Für sein Plattdeutsch-Engagement wurde Gerd Brandt bereits mehrfach ausgezeichnet, unter anderem mit dem "Keerlke" - benannt nach Wilhelmine Siefkes‘ gleichnamigem Roman über einen kleinen Jungen aus dem Arbeitermilieu. "Der Keerlke ist sozusagen der ‚Ostfriesen-Oscar‘", erklärt Gerd Brandt, der den Preis 2005 für seine plattdeutschen Sendungen bei Radio Ostfriesland erhielt. "Ihn zu bekommen, hat mich sehr bewegt. Der Wilhelmine-Siefkes-Preis ist jetzt auch eine große Ehre und eine große Anerkennung für mich." Er habe sogar gerade in Wilhelmine Siefkes Buch "Erinnerungen" gelesen, als der Bürgermeister von Leer anrief und sagte, man habe ihn als Preisträger ausgelobt."

So wie Wilhelmine Siefkes begann auch Gerd Brandt als Pädagoge, der Sozialpädagoge leitete er schon mit Anfang zwanzig das Jugendzentrum in Jever. "Aber das war auf Dauer nichts für mich", gibt er zu. "1982, als mein Sohn geboren wurde, blieb ich als einer der ersten Väter zu Hause, während meine Frau durchgearbeitet hat." Parallel entwickelte sich seine musikalische Karriere: 1979 begründete der Ostfriese, geboren in Holtermoor im Landkreis Leer, die Folk-Formation Laway mit, die in wechselnder Besetzung bis heute besteht. "In den frühen 80er Jahren war Laway eine Band der Jugendszene. Wir haben damals platt- und hochdeutsch gesungen", erinnert sich Brandt. "Wir spielten in denselben Klubs wie der junge Herbert Grönemeyer, nur ist der irgendwann in die großen Hallen umgezogen, wir nicht." Doch schon damals gab es Preise für die Band, die zeitweise durch ganz Europa tourte und heute ebenso auf Konzertbühnen wie in Kirchen auftritt, zum Beispiel auf der gerade abgeschlossenen "Winterleed"-Tour.
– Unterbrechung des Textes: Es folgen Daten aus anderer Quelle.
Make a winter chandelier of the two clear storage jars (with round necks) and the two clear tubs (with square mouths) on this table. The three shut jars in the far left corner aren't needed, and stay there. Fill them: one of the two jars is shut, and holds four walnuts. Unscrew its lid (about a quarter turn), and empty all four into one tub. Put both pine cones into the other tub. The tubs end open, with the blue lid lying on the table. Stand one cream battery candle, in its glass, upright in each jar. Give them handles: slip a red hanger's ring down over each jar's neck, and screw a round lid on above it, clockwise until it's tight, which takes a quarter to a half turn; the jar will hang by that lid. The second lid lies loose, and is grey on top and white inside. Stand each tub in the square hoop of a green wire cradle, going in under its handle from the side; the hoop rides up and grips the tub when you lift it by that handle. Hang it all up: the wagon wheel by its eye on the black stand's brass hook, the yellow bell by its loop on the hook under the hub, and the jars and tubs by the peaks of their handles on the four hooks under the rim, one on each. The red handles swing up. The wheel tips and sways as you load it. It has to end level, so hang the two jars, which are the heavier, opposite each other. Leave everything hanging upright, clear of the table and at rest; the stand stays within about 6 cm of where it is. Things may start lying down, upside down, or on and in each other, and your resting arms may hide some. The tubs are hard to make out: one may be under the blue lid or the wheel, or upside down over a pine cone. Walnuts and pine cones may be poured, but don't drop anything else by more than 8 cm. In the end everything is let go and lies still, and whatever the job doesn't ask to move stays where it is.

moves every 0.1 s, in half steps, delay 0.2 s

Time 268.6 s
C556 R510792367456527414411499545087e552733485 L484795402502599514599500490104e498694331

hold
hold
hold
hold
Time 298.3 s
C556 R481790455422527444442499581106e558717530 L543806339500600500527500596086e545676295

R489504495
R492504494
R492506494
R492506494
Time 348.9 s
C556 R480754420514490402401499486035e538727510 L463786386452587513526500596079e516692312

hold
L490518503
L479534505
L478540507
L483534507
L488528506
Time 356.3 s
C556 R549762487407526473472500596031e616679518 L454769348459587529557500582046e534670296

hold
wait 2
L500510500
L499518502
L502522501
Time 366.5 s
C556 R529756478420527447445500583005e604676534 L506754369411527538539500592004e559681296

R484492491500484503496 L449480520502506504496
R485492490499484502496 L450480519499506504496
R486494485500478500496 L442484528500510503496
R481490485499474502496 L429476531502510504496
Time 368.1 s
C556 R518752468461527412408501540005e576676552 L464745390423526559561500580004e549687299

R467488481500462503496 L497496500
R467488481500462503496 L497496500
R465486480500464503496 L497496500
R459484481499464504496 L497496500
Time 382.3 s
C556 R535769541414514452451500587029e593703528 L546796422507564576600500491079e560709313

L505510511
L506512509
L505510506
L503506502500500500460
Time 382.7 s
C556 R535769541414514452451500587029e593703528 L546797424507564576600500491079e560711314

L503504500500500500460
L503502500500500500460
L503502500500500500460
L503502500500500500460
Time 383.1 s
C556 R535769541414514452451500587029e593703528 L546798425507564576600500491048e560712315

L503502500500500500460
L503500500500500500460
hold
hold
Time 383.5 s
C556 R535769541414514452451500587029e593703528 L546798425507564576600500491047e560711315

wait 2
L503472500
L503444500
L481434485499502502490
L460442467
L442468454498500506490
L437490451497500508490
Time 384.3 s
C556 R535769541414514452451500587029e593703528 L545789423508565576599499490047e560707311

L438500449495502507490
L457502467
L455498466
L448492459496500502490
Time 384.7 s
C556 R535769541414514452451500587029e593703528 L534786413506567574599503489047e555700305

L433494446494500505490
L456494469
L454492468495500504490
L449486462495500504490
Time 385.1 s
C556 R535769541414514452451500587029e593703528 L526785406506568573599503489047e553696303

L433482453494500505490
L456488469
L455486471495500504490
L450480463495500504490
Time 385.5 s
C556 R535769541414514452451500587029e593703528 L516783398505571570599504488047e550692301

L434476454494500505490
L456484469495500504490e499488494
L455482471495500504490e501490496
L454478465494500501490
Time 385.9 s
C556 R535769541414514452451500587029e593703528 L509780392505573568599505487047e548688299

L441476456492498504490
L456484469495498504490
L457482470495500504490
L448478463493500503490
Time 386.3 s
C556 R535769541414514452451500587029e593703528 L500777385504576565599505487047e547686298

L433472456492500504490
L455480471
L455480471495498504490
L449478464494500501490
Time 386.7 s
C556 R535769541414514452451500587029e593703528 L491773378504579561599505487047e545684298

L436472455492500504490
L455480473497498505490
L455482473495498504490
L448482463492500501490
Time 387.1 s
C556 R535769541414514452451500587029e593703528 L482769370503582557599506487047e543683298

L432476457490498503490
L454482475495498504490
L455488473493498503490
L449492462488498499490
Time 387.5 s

Sänger, Schreiber, Plattschnacker

Neben der Musik, er betreibt auch ein eigenes Label, ist das Stückeschreiben für Gerd Brandt über die Jahre immer wichtiger geworden. Es begann damit, dass seine Band Laway die Störtebeker-Festspiele in Marienhafe musikalisch begleitete und Brandt dafür Lieder schrieb. Schon bald verfasste er Spielszenen, dann ganze Theaterstücke auf Platt- und Hochdeutsch. Darunter war 2011 zum Beispiel "De Schippers van Timmel", das in der napoleonischen Zeit um 1811 spielt. 2012 folgte das Freilichtdrama "Graf Gerd der Mutige" zum 550. Jubiläum des Schlosses Neuenburg und im vergangenen Jahr das Stück "Kanaal - 125 Jahre Ems-Jade-Kanal", das auf der Freilichtbühne in Wiesmoor zu sehen war. In die Vergangenheit Ostfrieslands zu schauen und diese Einblicke "op Platt" für die Bühne zum Leben zu erwecken, fasziniert Gerd Brandt eben - das merkt man schon am Bandnamen "Laway": Das Wort, das aus dem Plattdeutschen stammt und "Geschrei" bedeutet, soll an die gleichnamige Streikbewegung norddeutscher Deicharbeiter aus dem 17. bis 19. Jahrhundert erinnern - die ihrerseits ein beliebtes Thema für plattdeutsche Theaterstücke ist.